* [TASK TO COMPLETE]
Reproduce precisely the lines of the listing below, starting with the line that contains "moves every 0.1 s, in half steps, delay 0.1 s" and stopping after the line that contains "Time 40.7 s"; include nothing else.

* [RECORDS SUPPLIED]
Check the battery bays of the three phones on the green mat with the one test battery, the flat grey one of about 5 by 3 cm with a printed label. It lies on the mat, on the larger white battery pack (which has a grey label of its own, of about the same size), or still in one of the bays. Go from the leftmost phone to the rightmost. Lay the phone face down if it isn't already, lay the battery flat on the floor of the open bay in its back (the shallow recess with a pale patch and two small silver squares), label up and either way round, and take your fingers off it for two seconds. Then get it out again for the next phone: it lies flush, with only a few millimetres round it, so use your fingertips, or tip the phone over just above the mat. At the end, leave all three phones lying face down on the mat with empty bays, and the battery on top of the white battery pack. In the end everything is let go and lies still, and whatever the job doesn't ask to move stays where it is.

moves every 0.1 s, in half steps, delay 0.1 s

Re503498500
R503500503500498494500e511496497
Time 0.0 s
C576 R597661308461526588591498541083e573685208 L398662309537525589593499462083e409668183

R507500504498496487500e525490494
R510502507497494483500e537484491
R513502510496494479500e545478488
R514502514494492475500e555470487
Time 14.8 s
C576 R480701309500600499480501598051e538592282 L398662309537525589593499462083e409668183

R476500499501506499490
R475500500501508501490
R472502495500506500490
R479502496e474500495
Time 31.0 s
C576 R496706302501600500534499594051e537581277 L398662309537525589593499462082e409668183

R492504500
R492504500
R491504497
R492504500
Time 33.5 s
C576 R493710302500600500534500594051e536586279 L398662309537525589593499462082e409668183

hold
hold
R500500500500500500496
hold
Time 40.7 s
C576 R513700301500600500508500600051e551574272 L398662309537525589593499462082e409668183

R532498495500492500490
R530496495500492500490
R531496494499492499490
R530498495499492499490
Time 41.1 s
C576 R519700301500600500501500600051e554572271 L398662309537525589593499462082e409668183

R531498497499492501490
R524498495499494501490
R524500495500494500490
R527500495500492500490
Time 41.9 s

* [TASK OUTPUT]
moves every 0.1 s, in half steps, delay 0.1 s

Re503498500
R503500503500498494500e511496497
Time 0.0 s
C576 R597661308461526588591498541083e573685208 L398662309537525589593499462083e409668183

R507500504498496487500e525490494
R510502507497494483500e537484491
R513502510496494479500e545478488
R514502514494492475500e555470487
Time 14.8 s
C576 R480701309500600499480501598051e538592282 L398662309537525589593499462083e409668183

R476500499501506499490
R475500500501508501490
R472502495500506500490
R479502496e474500495
Time 31.0 s
C576 R496706302501600500534499594051e537581277 L398662309537525589593499462082e409668183

R492504500
R492504500
R491504497
R492504500
Time 33.5 s
C576 R493710302500600500534500594051e536586279 L398662309537525589593499462082e409668183

hold
hold
R500500500500500500496
hold
Time 40.7 s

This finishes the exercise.